Finally, while the feminine plural spelling ʿglwt in Hos 10:5 is morphologically anomalous and deserving of an explanation, I think it very unlikely that its cultic referent should be sharply differentiated from the calf icons polemicized against elsewhere in biblical tradition. From the immediate literary context it is clear that ʿglwt refers to a singular masculine entity, “for its/his people will mourn over it/him, its/his priests will wail over it/him” (v. 5). So whatever the origin of the feminine ending in the text, it does not function as a regular plural.
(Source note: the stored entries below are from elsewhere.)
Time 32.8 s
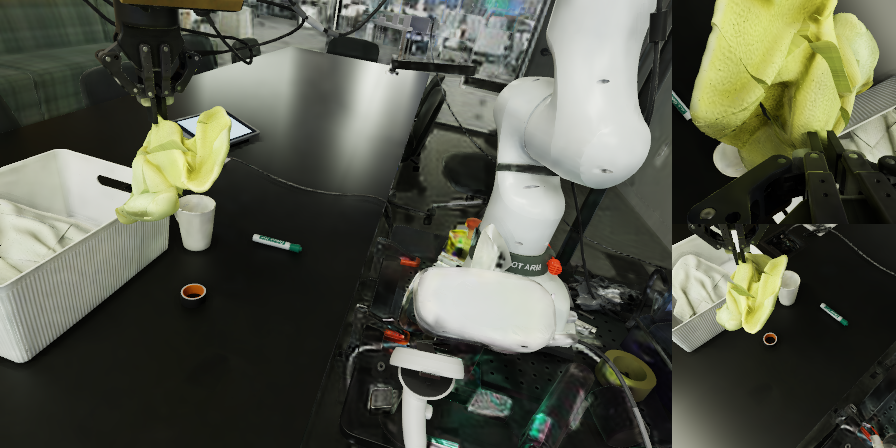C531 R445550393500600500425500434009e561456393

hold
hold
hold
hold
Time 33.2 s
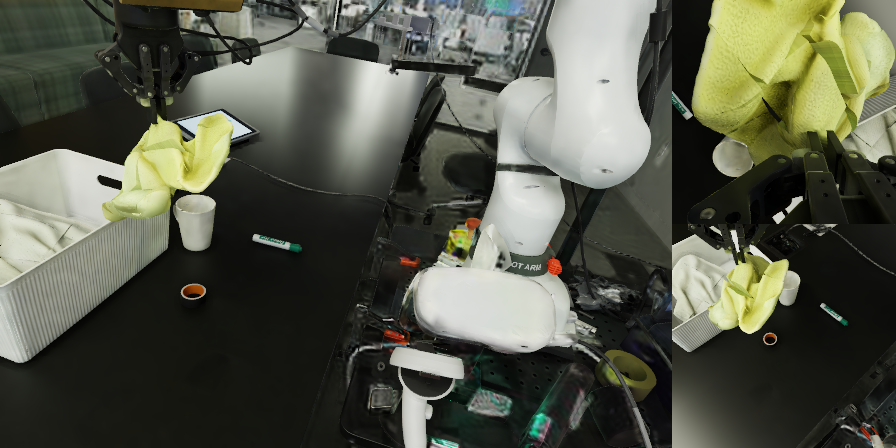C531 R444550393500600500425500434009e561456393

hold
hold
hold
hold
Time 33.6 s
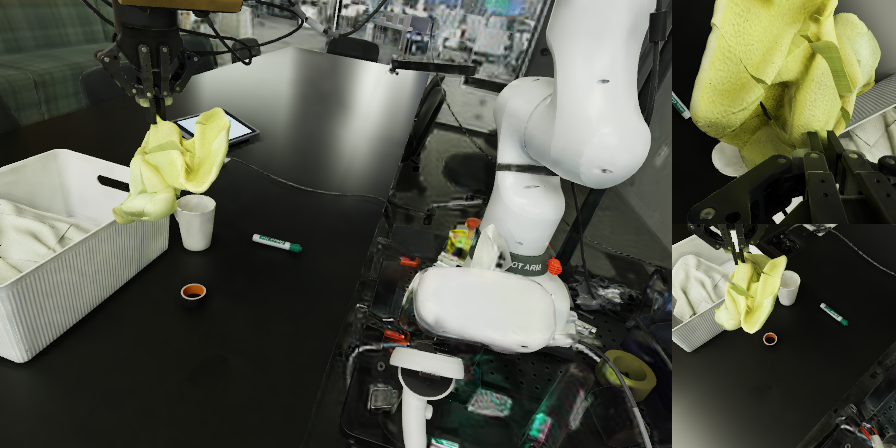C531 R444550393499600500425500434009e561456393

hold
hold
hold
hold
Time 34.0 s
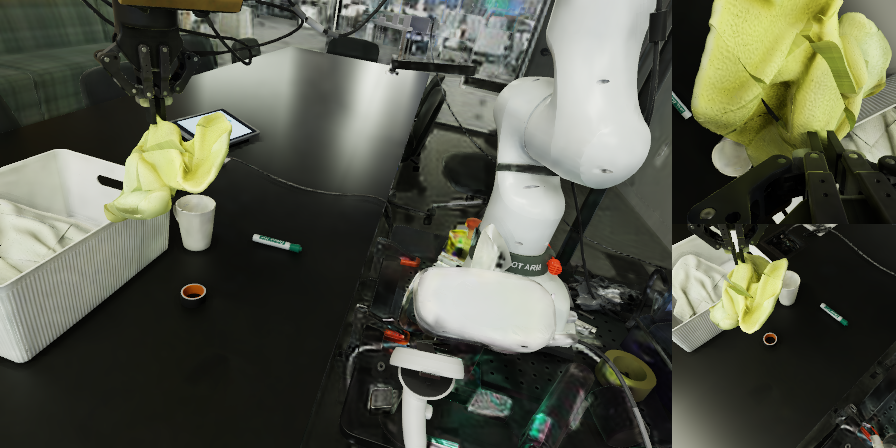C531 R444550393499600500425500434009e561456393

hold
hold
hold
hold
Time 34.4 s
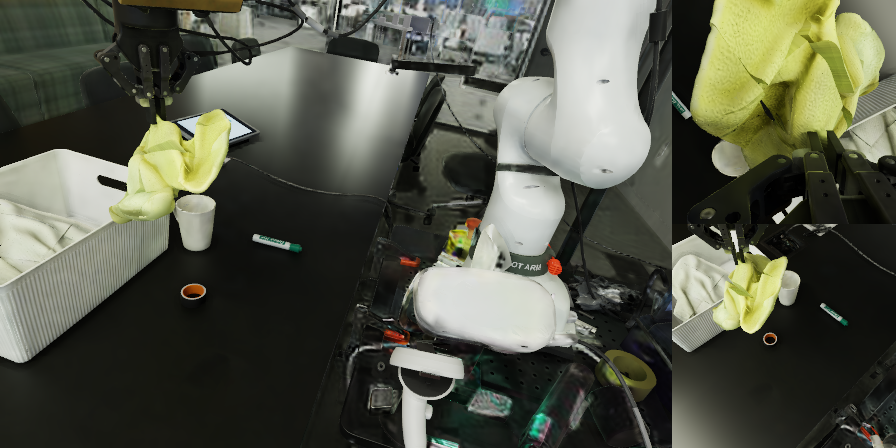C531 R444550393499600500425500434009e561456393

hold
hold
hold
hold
Further, the ʿglwt is depicted as a cult statue of YHWH, since not only is it associated with human worshippers and priests, it is said to have a kabod, went into exile, and is brought as tribute to Assyria (vv. 5-6), all pointing to an enlivened and personalized cult manifestation. Thus the literary context would seem to exclude seeking for some specialized iconographic background or cultic utility for the unique ʿglwt, such as votives or masks. Smith’s analysis highlights the dangers of a narrowly philological method that focuses on individual words as the locus of historical information, rather than paying adequate attention to literary matters of context and interrelationship.
Despite my disagreement and concern with aspects of Where the Gods Are, the book makes a valuable contribution to the ongoing discussion on concepts of deity in the Bible and generally models an open, fair minded, and non-dogmatic consideration of the issues.
[Note: I received a free review copy from the publisher]
Chalmers, R. S. 2008. The Struggle of Yahweh and El for Hosea’s Israel. Sheffield: Sheffield Phoenix.
Flusser, D. 2009. Judaism of the Second Temple Period: Sages and Literature. Trans. A. Yaddin. Grand Rapids, MI: Eerdmans.
Gevirtz, S. 1975. Of Patriarchs and Puns: Joseph at the Fountain, Jacob at the Ford. Hebrew Union College Annual 46: 33-54.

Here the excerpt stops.